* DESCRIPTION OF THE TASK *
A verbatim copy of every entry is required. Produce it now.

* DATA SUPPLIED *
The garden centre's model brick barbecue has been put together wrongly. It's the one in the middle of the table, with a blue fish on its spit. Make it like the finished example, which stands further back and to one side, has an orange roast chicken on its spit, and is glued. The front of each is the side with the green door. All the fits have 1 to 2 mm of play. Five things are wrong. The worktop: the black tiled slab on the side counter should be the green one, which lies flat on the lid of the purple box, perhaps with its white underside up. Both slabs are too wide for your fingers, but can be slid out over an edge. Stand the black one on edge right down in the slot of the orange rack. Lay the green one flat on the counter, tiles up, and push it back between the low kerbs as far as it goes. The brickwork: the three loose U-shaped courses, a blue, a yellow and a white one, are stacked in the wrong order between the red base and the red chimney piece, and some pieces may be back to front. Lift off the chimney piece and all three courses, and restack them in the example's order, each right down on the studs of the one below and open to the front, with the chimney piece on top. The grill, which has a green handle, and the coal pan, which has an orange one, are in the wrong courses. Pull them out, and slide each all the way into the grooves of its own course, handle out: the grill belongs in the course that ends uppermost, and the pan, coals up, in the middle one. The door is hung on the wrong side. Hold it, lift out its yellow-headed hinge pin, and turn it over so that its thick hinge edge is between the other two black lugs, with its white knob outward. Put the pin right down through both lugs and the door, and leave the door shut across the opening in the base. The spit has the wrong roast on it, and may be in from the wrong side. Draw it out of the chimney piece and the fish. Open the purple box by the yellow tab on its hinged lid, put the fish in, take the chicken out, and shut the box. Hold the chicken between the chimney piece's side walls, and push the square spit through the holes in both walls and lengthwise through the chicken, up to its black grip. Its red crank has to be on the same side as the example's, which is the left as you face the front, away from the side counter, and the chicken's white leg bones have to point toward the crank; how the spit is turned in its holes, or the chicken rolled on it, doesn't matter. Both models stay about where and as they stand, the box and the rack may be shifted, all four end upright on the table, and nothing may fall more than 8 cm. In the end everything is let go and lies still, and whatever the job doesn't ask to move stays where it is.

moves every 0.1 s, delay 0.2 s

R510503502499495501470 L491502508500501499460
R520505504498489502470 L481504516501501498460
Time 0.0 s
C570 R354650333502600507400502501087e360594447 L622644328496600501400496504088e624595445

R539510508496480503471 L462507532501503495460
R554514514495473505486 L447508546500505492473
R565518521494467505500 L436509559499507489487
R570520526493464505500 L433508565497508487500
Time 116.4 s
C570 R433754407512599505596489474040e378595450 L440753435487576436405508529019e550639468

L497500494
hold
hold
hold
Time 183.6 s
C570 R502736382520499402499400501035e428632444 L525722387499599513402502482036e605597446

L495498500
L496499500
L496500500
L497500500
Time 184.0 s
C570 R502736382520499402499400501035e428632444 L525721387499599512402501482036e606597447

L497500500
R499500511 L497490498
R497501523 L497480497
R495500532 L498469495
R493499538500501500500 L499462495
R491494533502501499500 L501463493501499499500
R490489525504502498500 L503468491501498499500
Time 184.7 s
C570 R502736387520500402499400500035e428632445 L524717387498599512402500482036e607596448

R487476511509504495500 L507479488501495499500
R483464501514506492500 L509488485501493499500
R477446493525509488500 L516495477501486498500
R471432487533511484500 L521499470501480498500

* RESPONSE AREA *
The garden centre's model brick barbecue has been put together wrongly. It's the one in the middle of the table, with a blue fish on its spit. Make it like the finished example, which stands further back and to one side, has an orange roast chicken on its spit, and is glued. The front of each is the side with the green door. All the fits have 1 to 2 mm of play. Five things are wrong. The worktop: the black tiled slab on the side counter should be the green one, which lies flat on the lid of the purple box, perhaps with its white underside up. Both slabs are too wide for your fingers, but can be slid out over an edge. Stand the black one on edge right down in the slot of the orange rack. Lay the green one flat on the counter, tiles up, and push it back between the low kerbs as far as it goes. The brickwork: the three loose U-shaped courses, a blue, a yellow and a white one, are stacked in the wrong order between the red base and the red chimney piece, and some pieces may be back to front. Lift off the chimney piece and all three courses, and restack them in the example's order, each right down on the studs of the one below and open to the front, with the chimney piece on top. The grill, which has a green handle, and the coal pan, which has an orange one, are in the wrong courses. Pull them out, and slide each all the way into the grooves of its own course, handle out: the grill belongs in the course that ends uppermost, and the pan, coals up, in the middle one. The door is hung on the wrong side. Hold it, lift out its yellow-headed hinge pin, and turn it over so that its thick hinge edge is between the other two black lugs, with its white knob outward. Put the pin right down through both lugs and the door, and leave the door shut across the opening in the base. The spit has the wrong roast on it, and may be in from the wrong side. Draw it out of the chimney piece and the fish. Open the purple box by the yellow tab on its hinged lid, put the fish in, take the chicken out, and shut the box. Hold the chicken between the chimney piece's side walls, and push the square spit through the holes in both walls and lengthwise through the chicken, up to its black grip. Its red crank has to be on the same side as the example's, which is the left as you face the front, away from the side counter, and the chicken's white leg bones have to point toward the crank; how the spit is turned in its holes, or the chicken rolled on it, doesn't matter. Both models stay about where and as they stand, the box and the rack may be shifted, all four end upright on the table, and nothing may fall more than 8 cm. In the end everything is let go and lies still, and whatever the job doesn't ask to move stays where it is.

moves every 0.1 s, delay 0.2 s

R510503502499495501470 L491502508500501499460
R520505504498489502470 L481504516501501498460
Time 0.0 s
C570 R354650333502600507400502501087e360594447 L622644328496600501400496504088e624595445

R539510508496480503471 L462507532501503495460
R554514514495473505486 L447508546500505492473
R565518521494467505500 L436509559499507489487
R570520526493464505500 L433508565497508487500
Time 116.4 s
C570 R433754407512599505596489474040e378595450 L440753435487576436405508529019e550639468

L497500494
hold
hold
hold
Time 183.6 s
C570 R502736382520499402499400501035e428632444 L525722387499599513402502482036e605597446

L495498500
L496499500
L496500500
L497500500
Time 184.0 s
C570 R502736382520499402499400501035e428632444 L525721387499599512402501482036e606597447

L497500500
R499500511 L497490498
R497501523 L497480497
R495500532 L498469495
R493499538500501500500 L499462495
R491494533502501499500 L501463493501499499500
R490489525504502498500 L503468491501498499500
Time 184.7 s
C570 R502736387520500402499400500035e428632445 L524717387498599512402500482036e607596448

R487476511509504495500 L507479488501495499500
R483464501514506492500 L509488485501493499500
R477446493525509488500 L516495477501486498500
R471432487533511484500 L521499470501480498500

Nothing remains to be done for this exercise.